The Thousand Year Old Soup is in the back room of her strange Wizard Store. Big cauldron of gross looking stuff.
"Go at it," she tell us as she dumps a bucket of what looks like mud into the mixture.
I hold Mr. Happy Puppet Head above it, hoping the stench will wake him, but he's sound asleep. Then my hands slip and I drop him into the Soup.
He wakes up yelling, but chokes on the soup. I reach to pull him out, but the Wizard shakes her head at me.
I let him flop around. He swallows a lot of the muck before he finally pulls himself out.
"Damn," he says. "I feel great."
As we leave, the Wizard tells us about how she burried Tolbert's heart in the back when the petals fell off the flower.
"I don't understand what you're talking about," I tell her, and pay her the five dollars for using her soup.

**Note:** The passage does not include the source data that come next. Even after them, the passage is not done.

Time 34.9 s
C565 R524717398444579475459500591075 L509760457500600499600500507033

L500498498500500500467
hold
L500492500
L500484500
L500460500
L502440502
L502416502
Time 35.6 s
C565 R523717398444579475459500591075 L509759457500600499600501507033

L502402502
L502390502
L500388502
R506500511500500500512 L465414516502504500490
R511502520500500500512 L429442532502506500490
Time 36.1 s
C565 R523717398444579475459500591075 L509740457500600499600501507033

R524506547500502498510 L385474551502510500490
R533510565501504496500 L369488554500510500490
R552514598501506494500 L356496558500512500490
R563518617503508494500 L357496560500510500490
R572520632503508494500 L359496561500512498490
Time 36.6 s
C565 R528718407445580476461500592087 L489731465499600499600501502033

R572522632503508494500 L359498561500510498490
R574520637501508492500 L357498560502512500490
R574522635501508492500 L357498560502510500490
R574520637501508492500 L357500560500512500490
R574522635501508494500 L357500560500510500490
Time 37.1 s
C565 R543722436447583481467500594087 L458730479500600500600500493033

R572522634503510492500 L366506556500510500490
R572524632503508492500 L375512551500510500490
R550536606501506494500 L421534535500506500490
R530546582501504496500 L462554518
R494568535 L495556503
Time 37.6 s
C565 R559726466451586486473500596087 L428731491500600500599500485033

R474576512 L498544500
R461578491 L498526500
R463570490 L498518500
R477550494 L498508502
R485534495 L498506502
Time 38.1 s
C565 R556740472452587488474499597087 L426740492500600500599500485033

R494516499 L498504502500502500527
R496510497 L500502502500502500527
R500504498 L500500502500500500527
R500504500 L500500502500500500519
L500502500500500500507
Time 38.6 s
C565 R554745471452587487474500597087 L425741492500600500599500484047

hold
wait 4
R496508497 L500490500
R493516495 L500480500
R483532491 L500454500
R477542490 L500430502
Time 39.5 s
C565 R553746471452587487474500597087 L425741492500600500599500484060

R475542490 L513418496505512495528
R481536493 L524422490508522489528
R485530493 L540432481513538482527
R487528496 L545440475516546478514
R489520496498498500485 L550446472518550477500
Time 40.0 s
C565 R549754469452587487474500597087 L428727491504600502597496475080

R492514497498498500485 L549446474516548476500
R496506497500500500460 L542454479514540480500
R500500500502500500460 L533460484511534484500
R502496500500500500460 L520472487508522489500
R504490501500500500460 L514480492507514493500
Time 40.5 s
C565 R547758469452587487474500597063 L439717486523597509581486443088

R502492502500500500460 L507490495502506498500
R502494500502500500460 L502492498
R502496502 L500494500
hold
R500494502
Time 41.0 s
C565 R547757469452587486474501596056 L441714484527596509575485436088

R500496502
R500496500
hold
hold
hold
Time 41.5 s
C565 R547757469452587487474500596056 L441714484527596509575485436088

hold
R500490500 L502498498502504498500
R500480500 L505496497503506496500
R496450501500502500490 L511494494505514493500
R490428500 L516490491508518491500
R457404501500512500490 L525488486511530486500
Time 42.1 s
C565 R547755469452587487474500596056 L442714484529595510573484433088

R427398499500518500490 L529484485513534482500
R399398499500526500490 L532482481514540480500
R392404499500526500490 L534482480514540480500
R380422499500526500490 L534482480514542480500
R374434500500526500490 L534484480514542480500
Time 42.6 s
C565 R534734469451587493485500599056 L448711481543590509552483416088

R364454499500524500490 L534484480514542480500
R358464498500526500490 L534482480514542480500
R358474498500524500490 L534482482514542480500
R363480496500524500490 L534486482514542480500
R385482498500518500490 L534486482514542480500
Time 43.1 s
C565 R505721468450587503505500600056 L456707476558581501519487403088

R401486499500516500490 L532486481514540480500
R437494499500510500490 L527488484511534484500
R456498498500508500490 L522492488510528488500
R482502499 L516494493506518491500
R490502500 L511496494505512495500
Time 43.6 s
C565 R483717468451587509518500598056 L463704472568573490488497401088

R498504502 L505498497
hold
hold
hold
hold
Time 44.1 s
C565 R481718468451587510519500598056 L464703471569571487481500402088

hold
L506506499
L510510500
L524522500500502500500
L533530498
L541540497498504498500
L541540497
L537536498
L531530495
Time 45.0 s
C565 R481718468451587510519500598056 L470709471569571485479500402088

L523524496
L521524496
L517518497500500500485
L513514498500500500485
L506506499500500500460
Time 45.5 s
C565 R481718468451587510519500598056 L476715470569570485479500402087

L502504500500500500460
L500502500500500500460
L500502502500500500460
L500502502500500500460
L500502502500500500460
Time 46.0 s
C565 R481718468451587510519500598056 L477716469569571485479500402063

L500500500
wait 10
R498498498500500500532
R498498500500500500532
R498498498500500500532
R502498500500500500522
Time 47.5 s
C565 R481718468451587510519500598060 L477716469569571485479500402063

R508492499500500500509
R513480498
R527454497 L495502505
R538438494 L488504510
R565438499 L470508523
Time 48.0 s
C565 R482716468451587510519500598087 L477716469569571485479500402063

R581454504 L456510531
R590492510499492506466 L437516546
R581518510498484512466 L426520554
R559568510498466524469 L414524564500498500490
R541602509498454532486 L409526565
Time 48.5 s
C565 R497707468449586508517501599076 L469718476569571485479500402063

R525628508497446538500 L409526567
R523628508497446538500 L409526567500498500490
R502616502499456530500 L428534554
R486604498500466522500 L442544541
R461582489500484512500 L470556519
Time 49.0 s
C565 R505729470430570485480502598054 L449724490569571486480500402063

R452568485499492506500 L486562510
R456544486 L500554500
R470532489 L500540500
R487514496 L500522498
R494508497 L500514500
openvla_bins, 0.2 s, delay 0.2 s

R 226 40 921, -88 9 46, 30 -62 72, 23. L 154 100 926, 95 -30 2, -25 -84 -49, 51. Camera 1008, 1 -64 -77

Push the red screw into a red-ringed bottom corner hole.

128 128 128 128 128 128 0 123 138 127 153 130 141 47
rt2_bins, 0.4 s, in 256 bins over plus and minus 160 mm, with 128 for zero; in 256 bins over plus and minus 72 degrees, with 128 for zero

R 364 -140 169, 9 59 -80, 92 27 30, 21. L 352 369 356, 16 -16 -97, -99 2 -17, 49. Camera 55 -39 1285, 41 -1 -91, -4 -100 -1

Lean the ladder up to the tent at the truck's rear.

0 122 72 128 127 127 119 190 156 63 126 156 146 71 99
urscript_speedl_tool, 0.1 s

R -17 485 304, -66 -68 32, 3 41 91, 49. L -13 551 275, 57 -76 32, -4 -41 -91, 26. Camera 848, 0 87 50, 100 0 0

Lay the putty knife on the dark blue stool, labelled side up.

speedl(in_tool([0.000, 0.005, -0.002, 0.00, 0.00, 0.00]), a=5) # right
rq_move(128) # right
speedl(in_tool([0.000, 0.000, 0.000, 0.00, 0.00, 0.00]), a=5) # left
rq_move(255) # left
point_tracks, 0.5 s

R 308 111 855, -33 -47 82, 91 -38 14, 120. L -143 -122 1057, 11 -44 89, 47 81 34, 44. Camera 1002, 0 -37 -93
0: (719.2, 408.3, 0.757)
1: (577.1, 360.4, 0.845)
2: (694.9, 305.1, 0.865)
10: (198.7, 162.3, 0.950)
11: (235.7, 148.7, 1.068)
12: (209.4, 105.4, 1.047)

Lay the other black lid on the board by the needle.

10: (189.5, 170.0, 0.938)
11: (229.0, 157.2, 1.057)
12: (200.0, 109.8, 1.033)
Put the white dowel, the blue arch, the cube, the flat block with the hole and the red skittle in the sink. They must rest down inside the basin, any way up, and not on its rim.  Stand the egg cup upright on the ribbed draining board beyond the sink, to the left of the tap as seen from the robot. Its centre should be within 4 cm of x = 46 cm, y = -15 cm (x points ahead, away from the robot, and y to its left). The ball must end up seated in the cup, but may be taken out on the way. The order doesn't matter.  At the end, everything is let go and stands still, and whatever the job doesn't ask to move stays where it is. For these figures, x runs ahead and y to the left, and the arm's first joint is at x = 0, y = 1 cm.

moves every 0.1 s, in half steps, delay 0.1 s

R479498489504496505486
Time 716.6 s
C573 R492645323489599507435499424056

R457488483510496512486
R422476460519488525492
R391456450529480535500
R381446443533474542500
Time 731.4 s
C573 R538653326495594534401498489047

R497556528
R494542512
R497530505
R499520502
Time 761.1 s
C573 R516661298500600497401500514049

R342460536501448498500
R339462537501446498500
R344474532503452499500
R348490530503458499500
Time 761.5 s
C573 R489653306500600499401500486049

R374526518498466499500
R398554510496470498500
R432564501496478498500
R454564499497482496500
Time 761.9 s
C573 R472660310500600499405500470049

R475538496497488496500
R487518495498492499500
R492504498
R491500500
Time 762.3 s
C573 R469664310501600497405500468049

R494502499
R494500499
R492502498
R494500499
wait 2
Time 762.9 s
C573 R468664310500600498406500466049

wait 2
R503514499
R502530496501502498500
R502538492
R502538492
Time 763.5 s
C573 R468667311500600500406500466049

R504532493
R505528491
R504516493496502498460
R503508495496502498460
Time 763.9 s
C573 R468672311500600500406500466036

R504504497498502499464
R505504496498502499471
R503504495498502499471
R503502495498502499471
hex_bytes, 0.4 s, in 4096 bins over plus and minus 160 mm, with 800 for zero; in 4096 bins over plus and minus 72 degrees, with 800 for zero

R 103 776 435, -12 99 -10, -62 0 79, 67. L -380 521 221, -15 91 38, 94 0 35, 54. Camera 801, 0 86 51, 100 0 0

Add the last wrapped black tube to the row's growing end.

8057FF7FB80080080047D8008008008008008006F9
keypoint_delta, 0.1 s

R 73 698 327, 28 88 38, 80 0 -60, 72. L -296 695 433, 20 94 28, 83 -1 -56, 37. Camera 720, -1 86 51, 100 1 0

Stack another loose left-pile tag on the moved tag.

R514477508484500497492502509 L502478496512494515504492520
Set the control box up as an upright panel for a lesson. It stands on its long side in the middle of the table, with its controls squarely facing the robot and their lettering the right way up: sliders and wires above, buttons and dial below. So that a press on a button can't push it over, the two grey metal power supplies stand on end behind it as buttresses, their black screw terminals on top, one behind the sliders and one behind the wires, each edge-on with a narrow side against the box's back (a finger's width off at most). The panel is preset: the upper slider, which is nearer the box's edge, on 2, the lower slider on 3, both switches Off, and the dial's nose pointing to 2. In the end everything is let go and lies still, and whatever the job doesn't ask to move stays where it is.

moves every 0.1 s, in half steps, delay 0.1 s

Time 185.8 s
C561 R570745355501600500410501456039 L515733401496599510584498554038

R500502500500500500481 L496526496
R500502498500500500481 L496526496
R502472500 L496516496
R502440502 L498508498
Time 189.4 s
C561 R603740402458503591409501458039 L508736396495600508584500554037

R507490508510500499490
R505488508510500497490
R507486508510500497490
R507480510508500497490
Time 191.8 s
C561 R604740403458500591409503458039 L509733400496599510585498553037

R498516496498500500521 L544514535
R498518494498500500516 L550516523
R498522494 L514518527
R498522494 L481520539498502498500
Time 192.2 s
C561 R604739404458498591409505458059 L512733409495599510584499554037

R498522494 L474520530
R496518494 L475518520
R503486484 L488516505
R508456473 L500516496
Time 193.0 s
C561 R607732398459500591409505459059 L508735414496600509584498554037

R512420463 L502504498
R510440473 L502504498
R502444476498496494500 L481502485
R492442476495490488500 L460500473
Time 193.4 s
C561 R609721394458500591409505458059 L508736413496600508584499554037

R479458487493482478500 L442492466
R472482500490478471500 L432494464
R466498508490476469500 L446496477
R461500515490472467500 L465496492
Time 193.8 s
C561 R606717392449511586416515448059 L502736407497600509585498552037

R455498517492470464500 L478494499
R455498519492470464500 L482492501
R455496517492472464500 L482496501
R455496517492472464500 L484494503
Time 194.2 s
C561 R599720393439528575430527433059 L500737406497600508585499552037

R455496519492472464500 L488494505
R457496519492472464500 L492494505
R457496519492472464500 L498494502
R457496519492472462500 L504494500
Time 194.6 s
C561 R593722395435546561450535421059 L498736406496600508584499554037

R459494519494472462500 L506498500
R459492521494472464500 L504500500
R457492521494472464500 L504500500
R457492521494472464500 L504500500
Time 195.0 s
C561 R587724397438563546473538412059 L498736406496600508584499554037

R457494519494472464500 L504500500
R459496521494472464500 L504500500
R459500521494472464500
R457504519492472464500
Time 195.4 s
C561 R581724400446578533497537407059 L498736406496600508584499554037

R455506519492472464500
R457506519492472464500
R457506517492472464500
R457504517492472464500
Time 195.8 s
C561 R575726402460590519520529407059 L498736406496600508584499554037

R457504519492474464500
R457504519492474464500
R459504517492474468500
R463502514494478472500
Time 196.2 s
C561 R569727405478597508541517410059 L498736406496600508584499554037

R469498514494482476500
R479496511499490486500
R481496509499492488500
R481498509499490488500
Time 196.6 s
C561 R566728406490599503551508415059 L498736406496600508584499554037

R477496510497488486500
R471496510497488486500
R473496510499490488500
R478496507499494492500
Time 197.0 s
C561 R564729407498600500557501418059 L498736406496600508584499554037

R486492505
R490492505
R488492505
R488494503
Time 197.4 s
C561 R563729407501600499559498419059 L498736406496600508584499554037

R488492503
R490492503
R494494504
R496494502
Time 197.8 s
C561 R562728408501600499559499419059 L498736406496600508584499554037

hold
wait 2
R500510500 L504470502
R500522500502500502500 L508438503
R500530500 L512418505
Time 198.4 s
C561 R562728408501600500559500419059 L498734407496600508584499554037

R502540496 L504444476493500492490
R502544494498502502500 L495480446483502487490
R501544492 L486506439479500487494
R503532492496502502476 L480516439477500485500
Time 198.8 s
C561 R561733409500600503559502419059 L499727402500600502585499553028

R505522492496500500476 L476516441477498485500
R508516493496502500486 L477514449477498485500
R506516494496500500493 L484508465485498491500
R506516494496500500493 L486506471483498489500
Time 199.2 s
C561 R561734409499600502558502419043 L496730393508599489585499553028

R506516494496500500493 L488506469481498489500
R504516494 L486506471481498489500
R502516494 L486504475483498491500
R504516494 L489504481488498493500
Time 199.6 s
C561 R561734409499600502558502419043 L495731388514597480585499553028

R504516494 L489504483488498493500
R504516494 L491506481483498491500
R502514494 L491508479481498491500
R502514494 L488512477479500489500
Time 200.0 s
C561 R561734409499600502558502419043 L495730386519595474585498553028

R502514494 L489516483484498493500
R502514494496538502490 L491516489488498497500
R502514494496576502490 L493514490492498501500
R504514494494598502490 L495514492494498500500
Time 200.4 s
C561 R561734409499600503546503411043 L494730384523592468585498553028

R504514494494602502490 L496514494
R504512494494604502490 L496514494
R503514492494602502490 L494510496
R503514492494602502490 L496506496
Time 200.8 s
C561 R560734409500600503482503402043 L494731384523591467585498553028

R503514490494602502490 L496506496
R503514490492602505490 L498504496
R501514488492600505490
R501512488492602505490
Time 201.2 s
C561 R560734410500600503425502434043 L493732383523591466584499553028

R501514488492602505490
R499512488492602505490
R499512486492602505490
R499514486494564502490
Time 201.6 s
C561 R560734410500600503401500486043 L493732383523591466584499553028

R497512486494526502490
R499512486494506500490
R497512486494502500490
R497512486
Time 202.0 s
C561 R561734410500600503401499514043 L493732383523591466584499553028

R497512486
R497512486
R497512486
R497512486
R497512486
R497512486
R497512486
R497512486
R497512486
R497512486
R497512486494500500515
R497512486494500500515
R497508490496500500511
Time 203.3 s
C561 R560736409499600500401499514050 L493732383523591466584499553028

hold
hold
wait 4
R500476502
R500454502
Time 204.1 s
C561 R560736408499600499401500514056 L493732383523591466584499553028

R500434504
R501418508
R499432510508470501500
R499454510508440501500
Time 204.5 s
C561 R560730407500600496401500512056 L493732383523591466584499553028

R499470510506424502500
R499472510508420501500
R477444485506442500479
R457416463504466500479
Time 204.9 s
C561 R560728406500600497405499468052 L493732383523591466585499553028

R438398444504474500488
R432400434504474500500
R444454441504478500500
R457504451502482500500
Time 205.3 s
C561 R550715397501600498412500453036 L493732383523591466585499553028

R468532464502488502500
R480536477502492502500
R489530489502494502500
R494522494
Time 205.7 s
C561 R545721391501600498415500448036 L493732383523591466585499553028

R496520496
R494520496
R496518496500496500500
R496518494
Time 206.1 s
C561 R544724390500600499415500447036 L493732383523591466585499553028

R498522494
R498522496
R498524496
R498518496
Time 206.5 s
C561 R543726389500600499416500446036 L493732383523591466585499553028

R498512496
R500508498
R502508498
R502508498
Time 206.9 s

In back of the Wizard's Store is a big expanse of rolling green hills. In the middle of one not too far away is a tree. On the tree, growing like fruit, are throbbing human hearts.
We pick one for Tolbert and he examines it thoughtfully.
"Is your mustache shorter?" I ask Mr. Happy Puppet Head. "It looks like how you used to wear it a few years ago."
"I guess so," he peers down at it. "I also feel... optimistic. I guess I'm younger now." We watch as Tolbert holds the pumping muscle his own heart spawned. "Hey, you mind if I take a few?" Mr. Happy Pupet Head asks him. "I've never had human heart before."
Tolbert doesn't mind at all. We somehow get home and cook up Grilled Human Heart. It's delicious.